IPSWICH Town footballing legend Sir Bobby Robson has today called for a rethink of plans to scrap some cancer services from Ipswich Hospital.Robson said he received outstanding care from Ipswich Hospital when he was diagnosed with a life-threatening malignant melanoma behind his eye.

Rebecca Lefort

IPSWICH Town footballing legend Sir Bobby Robson has today called for a rethink of plans to scrap some cancer services from Ipswich Hospital.

Robson said he received outstanding care from Ipswich Hospital when he was diagnosed with a life-threatening malignant melanoma behind his eye.

Now, the Anglia Cancer Network (ACN) is recommending that patients needing surgery for head and neck cancer should travel to Norwich for treatment.

Robson, and the expert surgeon who he credits with saving his life, are concerned expertise may be lost and patients regularly forced to travel long distances as a result.
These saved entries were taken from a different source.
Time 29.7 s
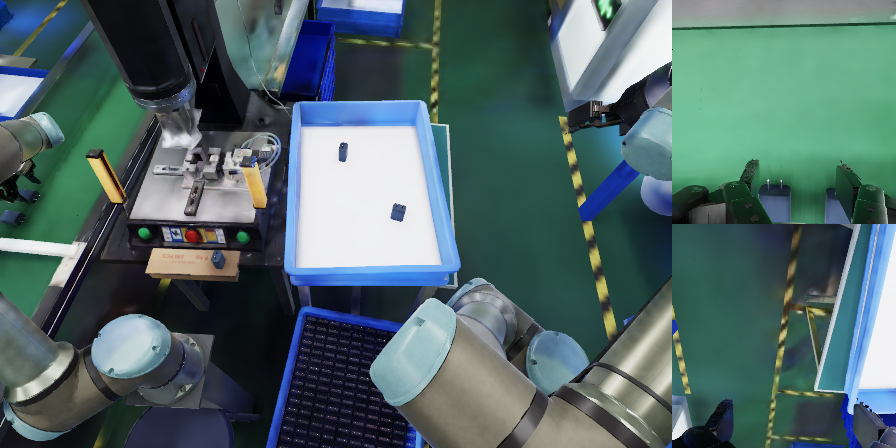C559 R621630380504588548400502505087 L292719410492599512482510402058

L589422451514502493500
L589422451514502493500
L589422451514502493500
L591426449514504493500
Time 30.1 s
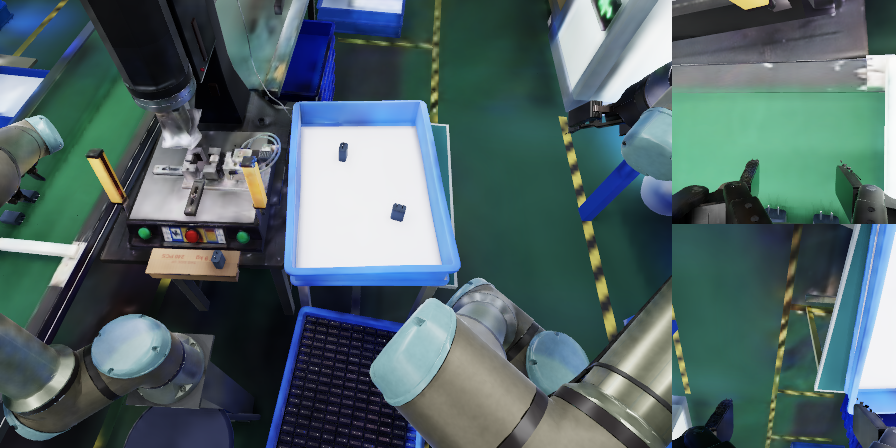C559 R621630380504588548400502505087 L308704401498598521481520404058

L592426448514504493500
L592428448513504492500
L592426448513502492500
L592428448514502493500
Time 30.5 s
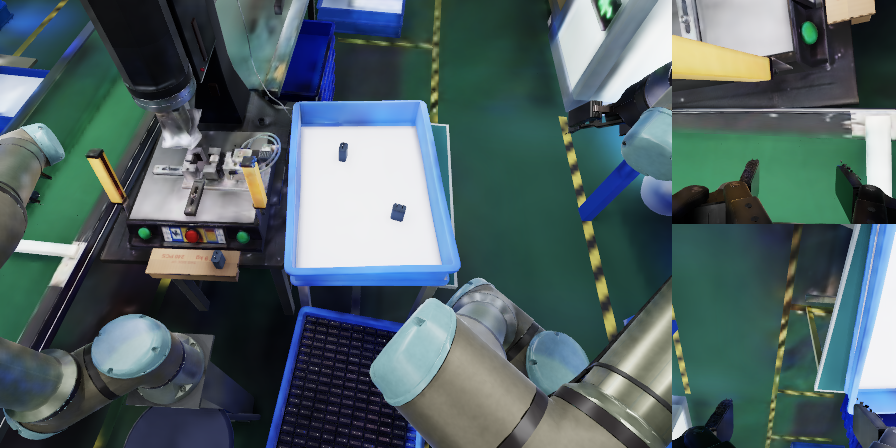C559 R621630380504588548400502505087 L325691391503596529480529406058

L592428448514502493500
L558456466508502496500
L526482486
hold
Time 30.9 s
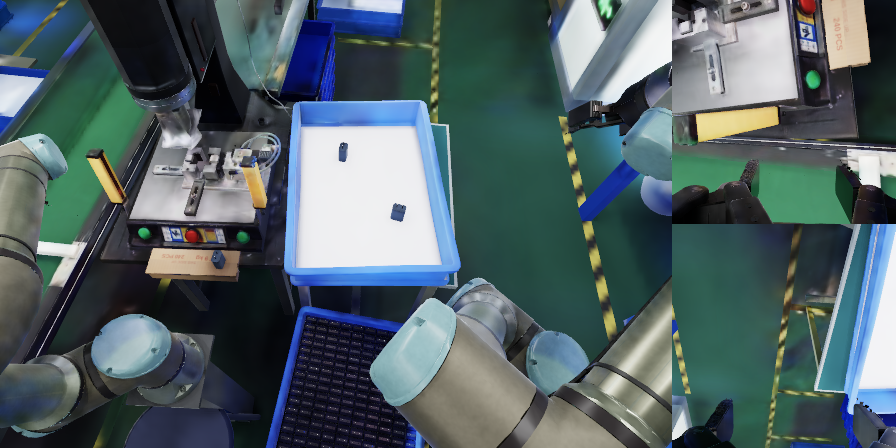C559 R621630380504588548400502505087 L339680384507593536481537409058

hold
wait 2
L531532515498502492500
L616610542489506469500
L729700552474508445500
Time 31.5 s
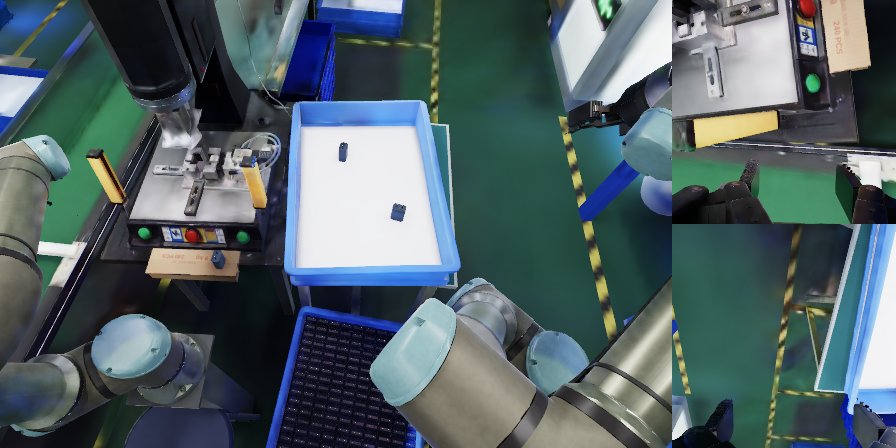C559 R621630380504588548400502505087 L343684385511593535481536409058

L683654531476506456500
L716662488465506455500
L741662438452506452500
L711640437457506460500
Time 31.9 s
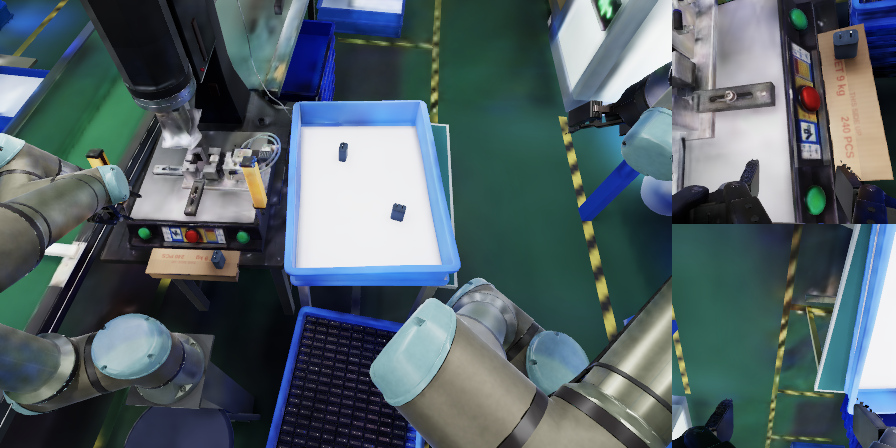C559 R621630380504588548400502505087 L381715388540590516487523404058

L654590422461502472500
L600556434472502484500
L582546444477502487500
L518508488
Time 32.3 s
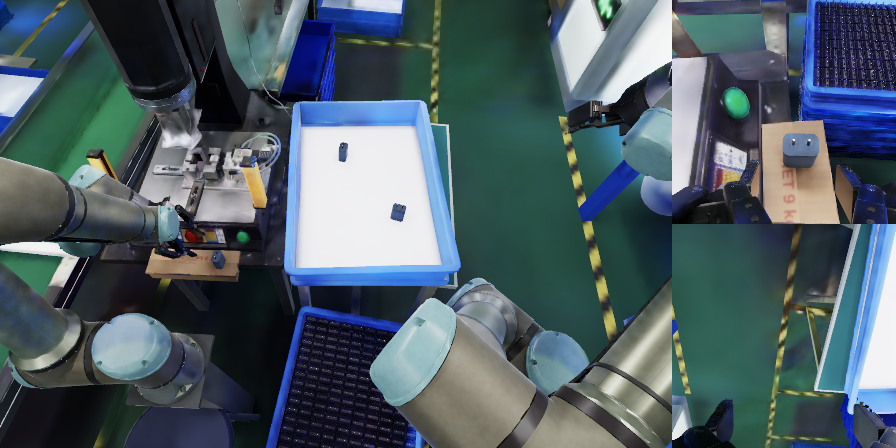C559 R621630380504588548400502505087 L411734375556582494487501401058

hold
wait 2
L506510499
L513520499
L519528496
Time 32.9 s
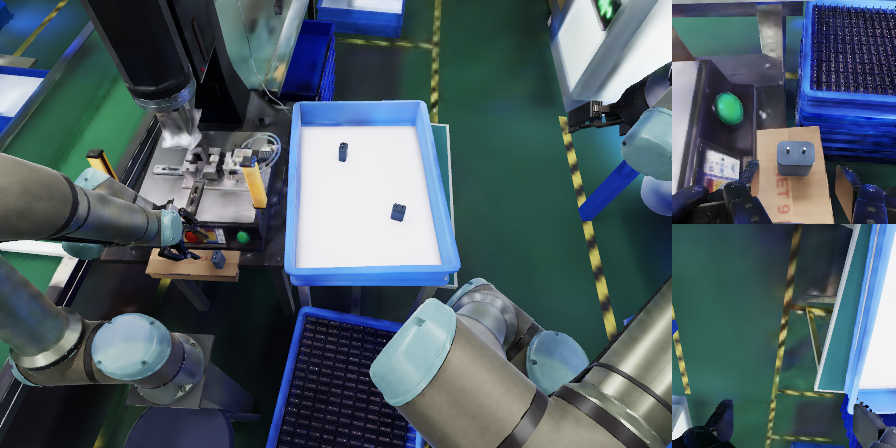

The 75-year-old, who is currently doing well after several battles with cancer in recent years, said: “I heard a whisper it might happen and I was perturbed about it.

“The service I had in Ipswich Hospital was first class and couldn't have been better.

“There were great facilities and I'm really disappointed some of these might be removed from the Ipswich area.

“Norwich is a long way to go and not everyone can afford the travel.

“If there is a campaign to keep head and neck cancer surgery in Ipswich I'll be the first to support it.”

Sir Bobby said he understood that some specialist treatments would always result in patients needing to travel, as he did in 1995 when he had the malignant melanoma removed from behind his eye at the cancer-only hospital, The Royal Marsden in London.

But Sir Bobby said the complex operation, which involved surgeons going through the roof of Robson's mouth to reach the tumour, was made easier by the presence of specialist oral health surgeon Huw Davies, who still works at Ipswich Hospital, operating on head and neck cancer patients.

He also had radiotherapy and post-care treatment at Ipswich and said he was impressed by the hospital's department.

A public consultation into the proposed changes, which would still see initial diagnosis and follow-up care at Ipswich Hospital, will now run until June 4 this year.

Copies of the consultation document are available at www.suffolkpct.nhs.uk/consultation.

Later this year there will also be forums in Aldeburgh, Stowmarket, Kesgrave and Bury St Edmunds.